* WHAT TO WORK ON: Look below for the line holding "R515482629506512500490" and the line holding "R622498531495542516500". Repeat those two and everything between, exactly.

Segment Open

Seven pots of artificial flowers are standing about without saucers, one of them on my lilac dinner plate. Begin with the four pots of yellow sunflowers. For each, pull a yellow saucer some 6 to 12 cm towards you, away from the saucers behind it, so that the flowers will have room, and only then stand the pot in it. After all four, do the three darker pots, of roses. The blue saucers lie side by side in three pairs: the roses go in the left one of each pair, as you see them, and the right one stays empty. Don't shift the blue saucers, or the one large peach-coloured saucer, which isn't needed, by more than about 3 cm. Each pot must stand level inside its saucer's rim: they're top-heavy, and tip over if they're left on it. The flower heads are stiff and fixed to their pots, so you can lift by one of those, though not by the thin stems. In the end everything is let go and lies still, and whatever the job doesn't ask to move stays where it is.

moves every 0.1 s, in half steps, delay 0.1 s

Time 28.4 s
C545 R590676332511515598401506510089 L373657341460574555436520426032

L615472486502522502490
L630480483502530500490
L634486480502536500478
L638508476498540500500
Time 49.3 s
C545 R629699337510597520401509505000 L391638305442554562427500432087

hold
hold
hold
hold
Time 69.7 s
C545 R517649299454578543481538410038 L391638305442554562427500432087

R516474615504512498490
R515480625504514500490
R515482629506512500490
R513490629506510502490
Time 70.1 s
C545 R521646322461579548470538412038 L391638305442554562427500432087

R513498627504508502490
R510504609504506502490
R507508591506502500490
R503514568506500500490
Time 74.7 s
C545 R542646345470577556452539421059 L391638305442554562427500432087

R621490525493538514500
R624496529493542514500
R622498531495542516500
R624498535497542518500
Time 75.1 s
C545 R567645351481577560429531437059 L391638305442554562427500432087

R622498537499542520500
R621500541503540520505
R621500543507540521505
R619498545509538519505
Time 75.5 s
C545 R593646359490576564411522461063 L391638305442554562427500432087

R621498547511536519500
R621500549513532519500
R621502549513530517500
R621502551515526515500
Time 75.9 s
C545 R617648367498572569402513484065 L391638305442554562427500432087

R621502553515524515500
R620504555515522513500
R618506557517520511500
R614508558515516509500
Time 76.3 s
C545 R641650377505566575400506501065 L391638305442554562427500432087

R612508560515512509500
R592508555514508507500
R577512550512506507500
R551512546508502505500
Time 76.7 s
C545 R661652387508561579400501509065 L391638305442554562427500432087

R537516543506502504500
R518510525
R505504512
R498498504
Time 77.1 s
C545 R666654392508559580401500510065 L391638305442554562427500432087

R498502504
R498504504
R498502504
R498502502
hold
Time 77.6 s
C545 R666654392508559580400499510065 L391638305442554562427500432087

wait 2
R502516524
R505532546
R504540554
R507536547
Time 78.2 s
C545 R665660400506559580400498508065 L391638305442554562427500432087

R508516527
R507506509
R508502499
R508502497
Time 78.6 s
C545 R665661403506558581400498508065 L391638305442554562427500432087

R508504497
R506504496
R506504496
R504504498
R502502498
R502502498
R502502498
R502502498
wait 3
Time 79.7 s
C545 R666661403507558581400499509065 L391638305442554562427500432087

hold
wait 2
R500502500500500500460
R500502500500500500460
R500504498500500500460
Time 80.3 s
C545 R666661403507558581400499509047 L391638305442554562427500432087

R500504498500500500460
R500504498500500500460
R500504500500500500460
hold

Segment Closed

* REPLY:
R515482629506512500490
R513490629506510502490
Time 70.1 s
C545 R521646322461579548470538412038 L391638305442554562427500432087

R513498627504508502490
R510504609504506502490
R507508591506502500490
R503514568506500500490
Time 74.7 s
C545 R542646345470577556452539421059 L391638305442554562427500432087

R621490525493538514500
R624496529493542514500
R622498531495542516500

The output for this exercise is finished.